Opponents argue that 1) the 60-vote rule is a limit on government and over time limits on government are good for preserving liberty and preventing expansion of government power, and 2) giving the Vice President this broad, discretionary power to exercise depending on whether or not his party controls the Senate weakens the separation of powers between the Executive and Legislative Branches by ceding power to the Executive.

The result was a bill that included a few regulatory changes, such as community rating (changing the age rating ratio from 1:3 to 1:5) and eliminating some of the Essential Health Benefits. Supposedly, the Senate Parliamentarian had ruled in advance that those exceptions would be allowed.

The best solution would have included repeal of each regulation in the bill, with a severability clause that would have not put the entire bill in jeopardy if any of them were ruled out of order. That was not attempted.[3]

The underlying issue, obviously, was whether to abandon the 60-vote rule. Yet very little was heard publicly on this issue, and what was discussed was cloaked in legislative language that few Washington outsiders understand.

What the average person heard was that Congress proposed “ObamaCare Lite;” that Republicans were going soft on their promises to repeal ObamaCare, or Paul Ryan and/or Donald Trump and their allies in Congress didn’t really want to repeal ObamaCare.

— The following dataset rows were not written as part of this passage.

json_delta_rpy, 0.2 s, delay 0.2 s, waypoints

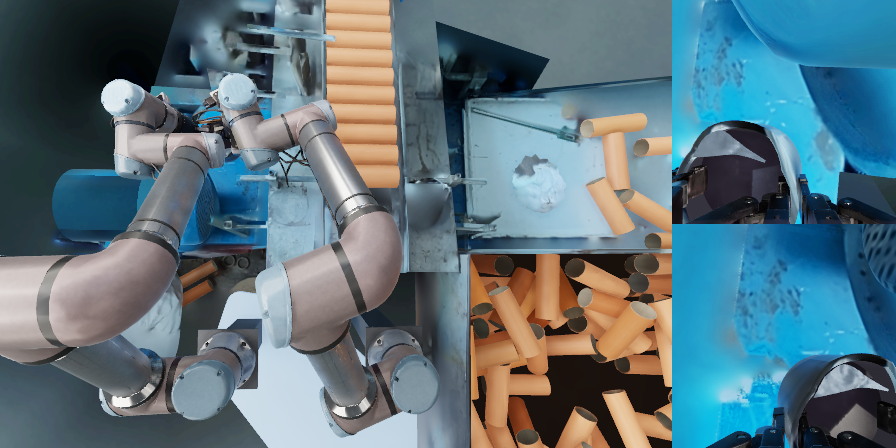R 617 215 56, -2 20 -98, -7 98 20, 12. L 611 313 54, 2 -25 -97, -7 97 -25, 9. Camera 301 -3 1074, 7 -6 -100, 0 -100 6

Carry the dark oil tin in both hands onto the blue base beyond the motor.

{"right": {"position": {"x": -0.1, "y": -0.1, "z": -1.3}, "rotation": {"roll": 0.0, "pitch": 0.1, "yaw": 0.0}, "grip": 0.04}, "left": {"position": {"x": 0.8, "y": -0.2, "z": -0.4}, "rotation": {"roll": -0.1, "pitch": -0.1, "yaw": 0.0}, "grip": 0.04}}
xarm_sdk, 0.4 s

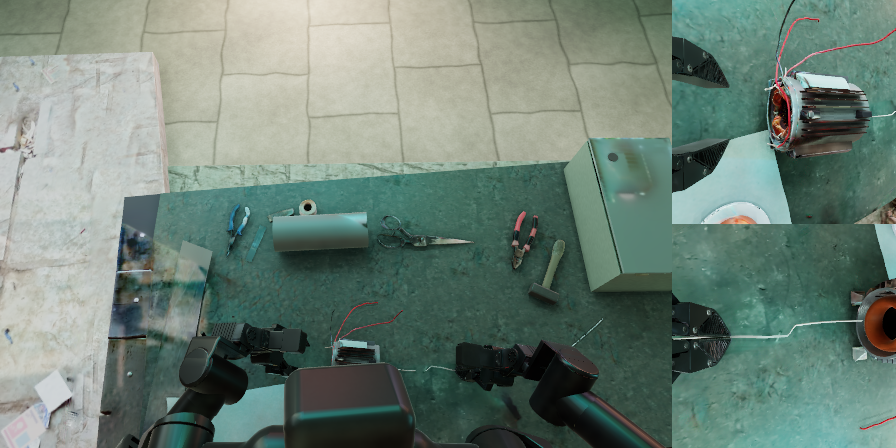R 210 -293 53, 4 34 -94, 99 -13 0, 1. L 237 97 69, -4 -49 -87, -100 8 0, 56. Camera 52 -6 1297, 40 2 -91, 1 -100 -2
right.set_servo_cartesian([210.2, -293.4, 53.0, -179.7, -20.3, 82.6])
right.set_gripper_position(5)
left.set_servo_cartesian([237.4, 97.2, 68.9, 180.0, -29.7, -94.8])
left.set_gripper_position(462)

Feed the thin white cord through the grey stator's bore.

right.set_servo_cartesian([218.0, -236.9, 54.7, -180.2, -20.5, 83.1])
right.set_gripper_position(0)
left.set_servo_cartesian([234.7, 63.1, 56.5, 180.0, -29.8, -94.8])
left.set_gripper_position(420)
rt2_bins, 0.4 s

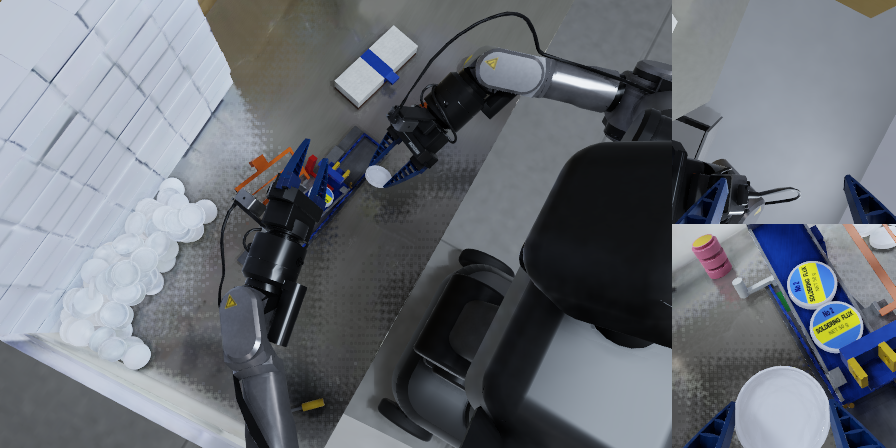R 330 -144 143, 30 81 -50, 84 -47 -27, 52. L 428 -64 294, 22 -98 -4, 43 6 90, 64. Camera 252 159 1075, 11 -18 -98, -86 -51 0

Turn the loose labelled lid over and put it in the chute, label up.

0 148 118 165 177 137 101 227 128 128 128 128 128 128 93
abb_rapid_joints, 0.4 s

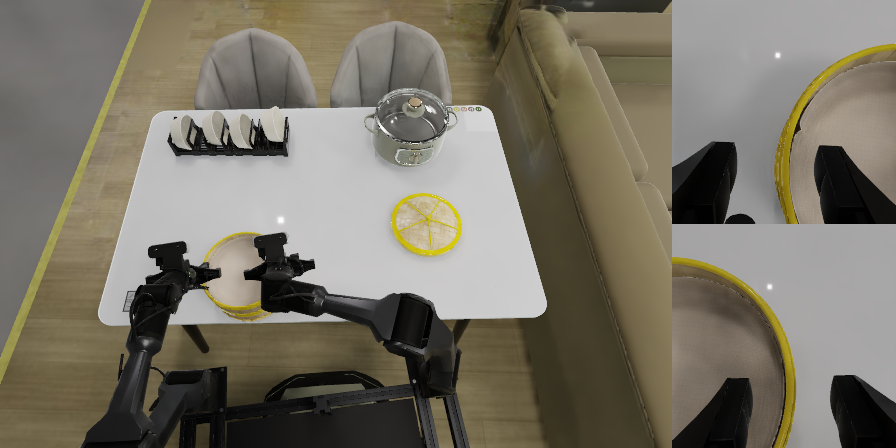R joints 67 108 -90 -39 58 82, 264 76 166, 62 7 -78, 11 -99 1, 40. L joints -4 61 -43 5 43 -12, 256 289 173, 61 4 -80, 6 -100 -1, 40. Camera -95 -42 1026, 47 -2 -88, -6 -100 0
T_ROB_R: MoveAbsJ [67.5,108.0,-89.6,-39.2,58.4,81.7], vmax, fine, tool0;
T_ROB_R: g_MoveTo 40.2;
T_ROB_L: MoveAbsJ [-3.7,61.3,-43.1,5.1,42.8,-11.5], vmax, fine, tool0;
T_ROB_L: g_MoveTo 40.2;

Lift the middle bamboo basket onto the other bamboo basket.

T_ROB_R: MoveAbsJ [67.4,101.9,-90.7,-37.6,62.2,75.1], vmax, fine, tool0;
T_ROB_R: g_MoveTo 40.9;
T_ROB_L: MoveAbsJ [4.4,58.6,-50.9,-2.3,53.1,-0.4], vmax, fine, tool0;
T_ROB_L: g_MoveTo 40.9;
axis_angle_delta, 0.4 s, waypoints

Before Congress revisits health care reform, lawmakers must hold an honest, transparent, public discussion on the wisdom of invoking the nuclear option to fully repeal the ACA versus repealing as much as possible under the current reconciliation process. Reasonable people will disagree on the strategy, but this challenge is what must be debated if there is any hope of passing a bill.

[1] The often-cited ObamaCare repeal bill of 2015, which was passed under reconciliation and then vetoed by President Obama, also did not repeal any of the insurance regulations.

[2] The Constitution does provide for several specific situations where a supermajority vote is required.

[3]The House GOP Needs to Perform Quick Surgery on Its Health-Care Bill,” National Review, March 22, 2017

Kelly McCutchen is President of the Georgia Public Policy Foundation.